De un tiempo a esta parte el principio de precaución ha irrumpido con inusitada fuerza a la hora de gestionar y administrar algunas crisis sanitarias, ambientales o agrarias. Ante la aparición de un problema de graves consecuencias, sean aparentes o reales, se toman  medidas dirigidas a paliar, a como de lugar, los efectos previstos. En realidad, la aplicación desmesurada o desproporcionada del principio de precaución está ocasionando graves daños. El caso de la gripe A así lo demuestra paladinamente. La crisis de los pepinos españoles, luego absueltos de toda relación de causalidad con los daños ocasionados por la variedad de E coli en Alemania no hace mucho, invita a pensar que una aplicación súbita y repentina del principio de precaución se nos antoja como expresión de irracionalidad, de mal gobierno, de mala administración. Veamos.
 
La ausencia de una verdadera Administración científica que pueda analizar rigurosamente, en el caso de una crisis alimentaria o de salud pública, la situación poniendo a disposición de quienes toman las decisiones estudios acreditados sobre las causas del problema y las posibles soluciones es, desde luego, un factor que explica la falta de racionalidad de las respuestas. Por otra parte, existe un temor reverencial, miedo infantil, a no poder colocar la pelota en tejado ajeno, a no poder  colgar el mochuelo a quien sea. Por eso se culpó a los pepinos españoles, por eso, y también por algo más, se compraron cantidades astronómicas de medicamentos para combatir la gripe A.
 
Necesitamos en la Administración pública centros y unidades de investigación de excelencia, sobre todo en materia marítima, agraria o sanitaria, que ayuden a la toma de decisiones por parte de las autoridades, especialmente en situaciones críticas.
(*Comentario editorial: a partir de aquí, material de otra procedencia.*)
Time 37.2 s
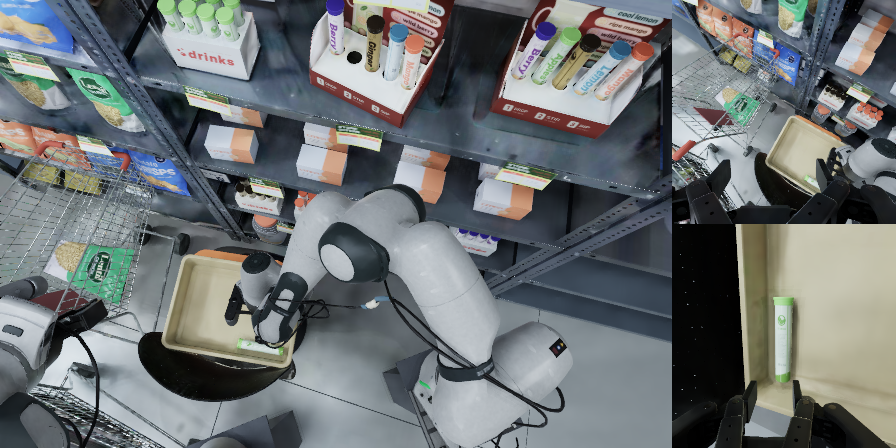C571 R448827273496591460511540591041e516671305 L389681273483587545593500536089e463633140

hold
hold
Para eso se podrían aprovechar mejor los departamentos de la Universidad o del Centro Superior de Investigaciones Científicas en lugar de crear nuevos centros de investigación. Con la cantidad de científicos de relieve que hay en España en estas áreas se podría disponer de una Administración científica de envergadura que ayude a que la toma de decisiones en situaciones de crisis sea más racional.
 
Además, precisamos de dirigentes que sepan hacer pedagogía política, que sepan exponer con razones y seriedad los pros y los contras de las  medidas que se proponen para resolver las crisis que han de gestionar. No vale disparar a todo lo que se mueve y echar las culpas al primero que pasa por allí. Es menester que quienes asumen responsabilidades públicas, o privadas, se acostumbren a analizar distintas opciones y, a comunicar a la opinión pública, con argumentos, sus decisiones. La actual ausencia de argumentación y explicación a  la sociedad de las decisiones que se adoptan es causa, entre otras, de la opinión de los ciudadanos acerca de los políticos.
 
Las recetas de antaño ya no sirven. Tenemos que liberarnos de muchos prejuicios y estereotipos que todavía atenazan, y de qué forma, a tantos responsables públicos y pricados. Si somos capaces de comprender que las soluciones están en la propia realidad y que lo que hay que hacer es acercarse a ella sin miedo, habremos dado un paso de gigante. Necesitamos Administraciones científicas que suministren con rigor argumentaciones técnicas que sirvan de base para la toma de decisiones. Y, sobre todo, necesitamos dirigentes a la altura del tiempo en el que estamos. Dirigentes comprometidos con la mejora de la realidad y con la mejora permanente y continua de las condiciones de vida de la población. Casi nada.